Thanks for your insight. I have used bands before and they do bounce around, chains I thought would be a bit more stable(some swing but no bounce). Having never used the cambered bar I would like to try it. Does it allow you to use more weight when squatting as it lowers your centre of gravity?


#4

The chains might swing more (they can move in all directions except up and down). The difference will be much less than with the bands but and is closer to the cambered bar feeling, but not quite.
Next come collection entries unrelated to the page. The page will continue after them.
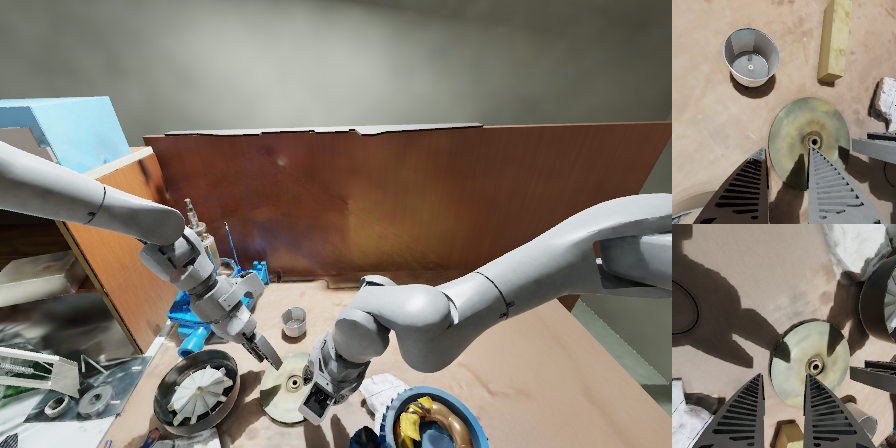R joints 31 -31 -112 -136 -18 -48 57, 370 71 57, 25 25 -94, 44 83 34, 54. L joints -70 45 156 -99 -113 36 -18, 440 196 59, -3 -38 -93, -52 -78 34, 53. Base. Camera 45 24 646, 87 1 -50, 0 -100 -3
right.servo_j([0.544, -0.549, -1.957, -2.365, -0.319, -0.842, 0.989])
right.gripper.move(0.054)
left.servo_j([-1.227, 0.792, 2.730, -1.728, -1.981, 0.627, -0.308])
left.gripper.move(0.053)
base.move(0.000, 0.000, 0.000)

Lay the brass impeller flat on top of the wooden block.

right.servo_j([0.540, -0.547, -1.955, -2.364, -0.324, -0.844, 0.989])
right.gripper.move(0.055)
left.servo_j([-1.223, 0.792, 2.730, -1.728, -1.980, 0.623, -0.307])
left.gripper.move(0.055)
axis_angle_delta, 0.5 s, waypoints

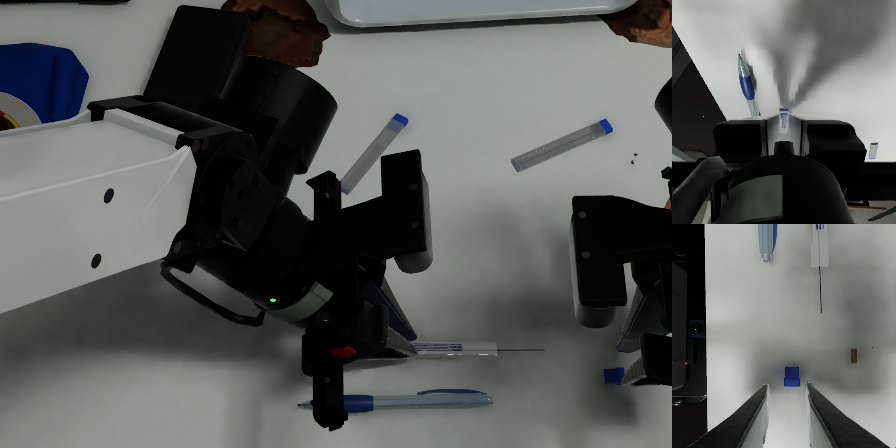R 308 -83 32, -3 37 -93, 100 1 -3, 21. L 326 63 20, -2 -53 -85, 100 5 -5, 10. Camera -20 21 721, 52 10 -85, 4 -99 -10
From my experience you use a bit less weight with the camber (at least for upper body pressing), mostly due to the instability. On squats it’s been a while and I honestly don’t remember the ratio versus my regular squat.


#5

thanks coach


#6

Also with the cambered bar the center of mass of the resistance is unified and changes position during the execution of the lift.

With chains the center of mass can move around (like with a cambered bar) but since it’s not unified it doesn’t have the same effect. But it is close.


#7

I think the ratio depends on how you regular squat. I squat with a low-ish bar but quite upright, so my cambered safety squat bar is quite close to my regular squat until I reach about 95 per cent. If I had to pick a ratio or percentage, I’d say cambered is 90-95 per cent of my regular squat.

I’m probably more comfortable doing high reps (15+) with the SSB compared to straight bar simply because I don’t have to crank my arms/elbows into position and I can just sit my hands on the base of the pads or pretend to grip where the handles would be (my gym’s SSB is handle-less).